Proza »
Groteska » Si Es Bez Jaj - opowieść prawie kryminalna Cz. 1. -Abakarow
Ledwo przyłożyła głowę do poduszki, gdy odezwał się wibrujący dźwięk służbowej komórki.
- Bożena Tygiel, słucham – odebrała nawet nie spoglądając kto dzwoni. – A to ty Stefan, no tak, dopiero co weszłam do łóżka, ok, nic nie szkodzi. Daj mi trzydzieści minut, a będę na miejscu.
Kolejna nieprzespana noc to w jej zawodzie normalne. Rozpoczynając pracę w laboratorium kryminalistyki zdawała sobie sprawę, że trudno będzie jej godzić życie prywatne z służbowym. Stąd rozwód po roku małżeństwa, nieumeblowane mieszkanie, brak przyjaciół i całe mnóstwo nieuporządkowanych spraw.

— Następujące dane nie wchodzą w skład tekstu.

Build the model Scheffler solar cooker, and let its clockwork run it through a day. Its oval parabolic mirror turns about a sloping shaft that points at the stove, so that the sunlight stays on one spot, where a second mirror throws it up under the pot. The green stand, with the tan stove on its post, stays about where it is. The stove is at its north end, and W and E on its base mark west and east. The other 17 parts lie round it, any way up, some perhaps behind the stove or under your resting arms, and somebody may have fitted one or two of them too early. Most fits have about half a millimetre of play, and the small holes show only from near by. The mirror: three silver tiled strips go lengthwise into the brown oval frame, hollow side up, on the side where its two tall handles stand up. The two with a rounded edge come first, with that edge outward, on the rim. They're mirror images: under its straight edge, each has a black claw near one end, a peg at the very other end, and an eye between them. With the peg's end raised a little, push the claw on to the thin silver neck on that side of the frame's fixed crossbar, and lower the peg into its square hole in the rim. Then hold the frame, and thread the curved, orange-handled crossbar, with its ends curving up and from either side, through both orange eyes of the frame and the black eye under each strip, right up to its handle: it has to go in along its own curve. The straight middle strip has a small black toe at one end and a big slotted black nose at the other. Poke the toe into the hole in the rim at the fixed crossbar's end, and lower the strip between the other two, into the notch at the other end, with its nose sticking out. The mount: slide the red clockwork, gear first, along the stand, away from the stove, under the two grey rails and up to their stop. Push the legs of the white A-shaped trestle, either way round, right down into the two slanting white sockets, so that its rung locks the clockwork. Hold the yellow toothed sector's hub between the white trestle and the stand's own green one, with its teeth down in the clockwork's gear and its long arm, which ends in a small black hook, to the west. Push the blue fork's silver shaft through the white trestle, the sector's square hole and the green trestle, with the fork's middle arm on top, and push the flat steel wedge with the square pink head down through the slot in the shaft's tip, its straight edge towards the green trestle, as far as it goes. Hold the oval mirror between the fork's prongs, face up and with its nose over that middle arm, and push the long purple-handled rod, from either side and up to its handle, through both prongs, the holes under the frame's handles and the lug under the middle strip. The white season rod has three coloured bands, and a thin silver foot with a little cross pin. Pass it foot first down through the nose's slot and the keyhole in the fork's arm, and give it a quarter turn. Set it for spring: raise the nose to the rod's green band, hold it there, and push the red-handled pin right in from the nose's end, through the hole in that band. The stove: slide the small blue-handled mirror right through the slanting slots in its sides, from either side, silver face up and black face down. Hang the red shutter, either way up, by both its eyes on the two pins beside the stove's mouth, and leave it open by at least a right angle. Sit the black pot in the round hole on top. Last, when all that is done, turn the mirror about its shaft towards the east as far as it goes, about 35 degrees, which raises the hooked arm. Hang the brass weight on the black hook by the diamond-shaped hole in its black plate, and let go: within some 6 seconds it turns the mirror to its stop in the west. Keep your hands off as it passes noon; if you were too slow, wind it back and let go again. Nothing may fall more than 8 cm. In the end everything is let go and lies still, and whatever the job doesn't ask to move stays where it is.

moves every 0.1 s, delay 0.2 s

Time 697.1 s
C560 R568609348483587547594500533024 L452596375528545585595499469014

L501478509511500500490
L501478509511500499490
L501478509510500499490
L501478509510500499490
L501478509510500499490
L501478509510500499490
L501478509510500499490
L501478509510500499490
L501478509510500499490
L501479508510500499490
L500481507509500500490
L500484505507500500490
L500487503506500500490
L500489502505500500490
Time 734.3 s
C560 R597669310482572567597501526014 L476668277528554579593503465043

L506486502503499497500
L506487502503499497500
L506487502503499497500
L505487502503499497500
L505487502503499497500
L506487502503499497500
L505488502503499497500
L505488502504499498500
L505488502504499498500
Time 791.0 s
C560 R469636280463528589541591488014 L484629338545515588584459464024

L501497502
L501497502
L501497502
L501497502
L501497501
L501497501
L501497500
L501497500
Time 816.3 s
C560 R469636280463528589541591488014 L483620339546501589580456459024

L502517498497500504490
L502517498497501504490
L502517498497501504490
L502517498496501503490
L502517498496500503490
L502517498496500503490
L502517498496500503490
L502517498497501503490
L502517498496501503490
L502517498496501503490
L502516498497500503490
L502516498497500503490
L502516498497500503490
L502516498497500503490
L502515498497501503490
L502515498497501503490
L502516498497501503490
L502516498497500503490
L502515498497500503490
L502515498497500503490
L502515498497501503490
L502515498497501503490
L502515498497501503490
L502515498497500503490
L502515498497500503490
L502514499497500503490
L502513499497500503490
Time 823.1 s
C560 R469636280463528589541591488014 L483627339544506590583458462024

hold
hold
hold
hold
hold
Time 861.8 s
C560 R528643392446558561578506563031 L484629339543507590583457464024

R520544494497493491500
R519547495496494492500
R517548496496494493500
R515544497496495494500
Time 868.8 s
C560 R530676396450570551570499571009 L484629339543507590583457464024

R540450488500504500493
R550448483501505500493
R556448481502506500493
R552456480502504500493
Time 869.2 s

Kobieta wstała z łóżka i założyła przewieszone przez krzesło czarne spodnie oraz jasnoniebieską bluzkę. Weszła do łazienki, gdzie sprawnym ruchem ręki spięła gęste, czarne włosy w zgrabny kok. Poprawiła makijaż, umyła zęby i rozejrzała się wokół. Na podłodze w łazience zebrał się już całkiem pokaźny stosik brudnych ciuchów. Trzeba będzie w końcu zrobić pranie – pomyślała. Weszła na moment do kuchni i wyciągnęła z pustawej lodówki mały kefir. Chwyciła komórkę, klucze i służbową torbę. Zbiegła po schodach i wsiadła do auta.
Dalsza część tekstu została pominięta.